Are you getting over break up right now?  Do you hurt so bad that you feel like your heart is going to explode?  Do you want to see the other person one minute and want to kill them the next?  That is all par for the course when you are getting over break up.

Just as there are stages of grief when mourning someone who has diet, there are also steps that must be taken when getting over break up.  One woman whose first husband died and second husband divorced her said that it was actually easier getting over the death of a husband than it was recovering from divorce.  That is because there’s societal support when someone dies, but you are supposed to go about getting over break up on your own.

The first thing you should do is sit down and write a long letter to your ex.  Pour out your heart.  Share the experiences you had together.  Tell him or her why you loved them.  Put on paper how you feel about the break up.  Call them names.  It’s okay to emote in this letter because no one is ever going to see it.  That is because you are going to light a candle and burn the letter over the candle’s flame.  There are not many rituals that go along with breaking up, but this one can help you on the road to emotional recovery.
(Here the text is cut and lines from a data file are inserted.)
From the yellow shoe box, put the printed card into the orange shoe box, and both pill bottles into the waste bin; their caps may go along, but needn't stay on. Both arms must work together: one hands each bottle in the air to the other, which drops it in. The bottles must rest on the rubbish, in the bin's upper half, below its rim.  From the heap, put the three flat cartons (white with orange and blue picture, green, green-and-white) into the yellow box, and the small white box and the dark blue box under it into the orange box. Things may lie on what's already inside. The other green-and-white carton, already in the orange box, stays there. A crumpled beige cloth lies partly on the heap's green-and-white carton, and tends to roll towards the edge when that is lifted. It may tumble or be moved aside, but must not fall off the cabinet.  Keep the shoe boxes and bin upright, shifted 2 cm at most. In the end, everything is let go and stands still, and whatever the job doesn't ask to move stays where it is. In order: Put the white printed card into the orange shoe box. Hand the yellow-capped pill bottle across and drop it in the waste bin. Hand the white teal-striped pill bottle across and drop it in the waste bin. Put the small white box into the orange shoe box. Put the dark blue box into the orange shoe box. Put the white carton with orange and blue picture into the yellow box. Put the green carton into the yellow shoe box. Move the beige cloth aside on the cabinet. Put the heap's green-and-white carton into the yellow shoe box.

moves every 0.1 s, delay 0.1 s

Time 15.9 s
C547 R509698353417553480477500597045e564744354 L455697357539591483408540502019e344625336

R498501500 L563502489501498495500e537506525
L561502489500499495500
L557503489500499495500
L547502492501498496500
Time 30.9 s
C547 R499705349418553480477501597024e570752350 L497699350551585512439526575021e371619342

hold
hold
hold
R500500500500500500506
Next, you need to arrange to exchange stuff.  If you have been in a relationship of any length, you probably have some stuff of his at your place and he’s got your things at his.  You probably want much of this stuff back and he or she is equally eager to get theirs.  Work out a time for a mutual exchange.

If there are things of your ex’s that aren’t going to be exchanged, either box them up or throw them away.  Don’t leave your ex’s toothbrush lying around the bathroom because it will only remind you of them as you are trying to go about getting over break up.

It is also a good idea to box up any gifts your ex gave you for a time.  Wearing a watch that your ex gave you will make you think of them every time you check to see what time it is.  That’s just not a good idea when getting over break up.

There are sometimes financial matters that need to be straightened out when getting over a break up.  If you owe your ex money, try to either pay it off from your own funds or get another loan to pay it off.  If you have a checking account together, work out how you are going to divvy it up and then go to the bank to close it.

What you should be seeing is a pattern of closing out the parts of your lives that you shared.  This is essential to getting over break up.

After you have done what is necessary, agree to have no contact for thirty days.  This will allow you to start building separate lives.  You shouldn’t call, text, email, or meet the other person during this time.  You may even want to agree that some places such as a specific bar or even a given church “belong” to one party or the other during this month long period.

After you have had time to begin building a separate life, you will be able to interact more normally once again.  This is a difficult time, so give yourself the space you need in order to go about getting over break up.